A single piercing scream came suddenly from the last cell on the right. It was followed by a second, even more agonized than the first. Then Powerscourt heard a terrible thump as if somebody had hit the victim in the stomach with tremendous force. Then the General disappeared into the cell himself. Again Powerscourt heard the sound of whips applied in a frenzy. Derzhenov was sweating slightly as he came out, rubbing his hands together.

‘Sorry about that, Lord Powerscourt. Fellow was quite out of order. Now then, pity we’ve got to leave here but you mustn’t be late for your appointment with the Interior Ministry. Come, we’ll talk in my office upstairs.’

How, Powerscourt wondered, did the man know about the time of his interview at the ministry? He hoped the General didn’t have a torture collection in his room, glass bookshelves perhaps, filled with whips and clamps and racks. He wasn’t very far wrong.
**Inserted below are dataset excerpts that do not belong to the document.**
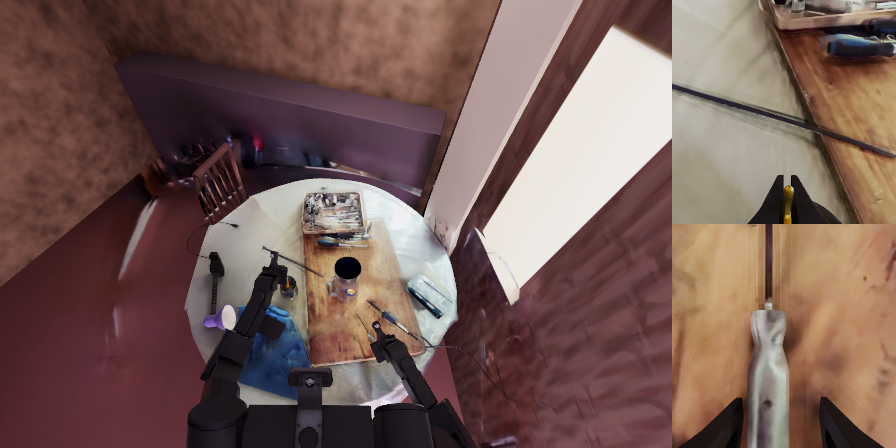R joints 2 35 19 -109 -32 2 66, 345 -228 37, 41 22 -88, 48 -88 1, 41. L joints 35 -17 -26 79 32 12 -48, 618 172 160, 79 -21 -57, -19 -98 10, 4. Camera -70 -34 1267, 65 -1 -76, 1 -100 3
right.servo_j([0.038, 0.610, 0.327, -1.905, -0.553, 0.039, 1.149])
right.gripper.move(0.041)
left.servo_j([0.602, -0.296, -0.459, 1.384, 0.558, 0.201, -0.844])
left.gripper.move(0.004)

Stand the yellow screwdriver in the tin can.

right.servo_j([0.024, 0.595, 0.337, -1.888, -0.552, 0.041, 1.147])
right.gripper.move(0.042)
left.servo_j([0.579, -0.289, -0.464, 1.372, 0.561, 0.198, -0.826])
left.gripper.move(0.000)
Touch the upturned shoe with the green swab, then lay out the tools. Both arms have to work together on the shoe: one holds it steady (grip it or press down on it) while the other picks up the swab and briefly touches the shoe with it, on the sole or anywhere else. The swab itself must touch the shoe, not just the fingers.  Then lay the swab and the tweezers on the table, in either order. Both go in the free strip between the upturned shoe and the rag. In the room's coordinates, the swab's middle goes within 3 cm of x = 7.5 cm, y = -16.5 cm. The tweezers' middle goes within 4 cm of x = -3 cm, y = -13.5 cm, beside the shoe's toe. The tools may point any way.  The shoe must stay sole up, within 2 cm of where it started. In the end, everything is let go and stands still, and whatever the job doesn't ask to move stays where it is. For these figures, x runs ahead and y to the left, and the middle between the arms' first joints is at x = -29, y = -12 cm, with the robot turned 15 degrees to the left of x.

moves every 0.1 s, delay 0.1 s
‘I think I’m going to open a torture museum when I retire, Lord Powerscourt,’ General Derzhenov said, taking the stairs two at a time. ‘Maybe you’ll be able to send me some contributions from England. I particularly like the sound of the Scavenger’s Daughter from the time of the Tudors. Very labour-saving, that one, I’ve always thought. You just fit the hoops on the criminal, making sure he or she is properly bent over, and you can leave them, for days or weeks if necessary. You don’t have to go on pulling the bloody levers as they do with the rack.’

The General seated himself behind an enormous desk. There was not a note or a file to be seen. It was as if the General or his staff tidied up every scrap of paper after his day’s work each evening. He waved Powerscourt towards a small uncomfortable chair to the side. A great brute of a man with thick black hair and a black beard that almost covered his face slipped into a seat opposite Powerscourt. He was enormous. His hands looked as though they could pull a normal person’s arms or legs off with a couple of tugs.

‘Colonel Kolchak, my assistant, Lord Powerscourt. He will be helping us in our interview.’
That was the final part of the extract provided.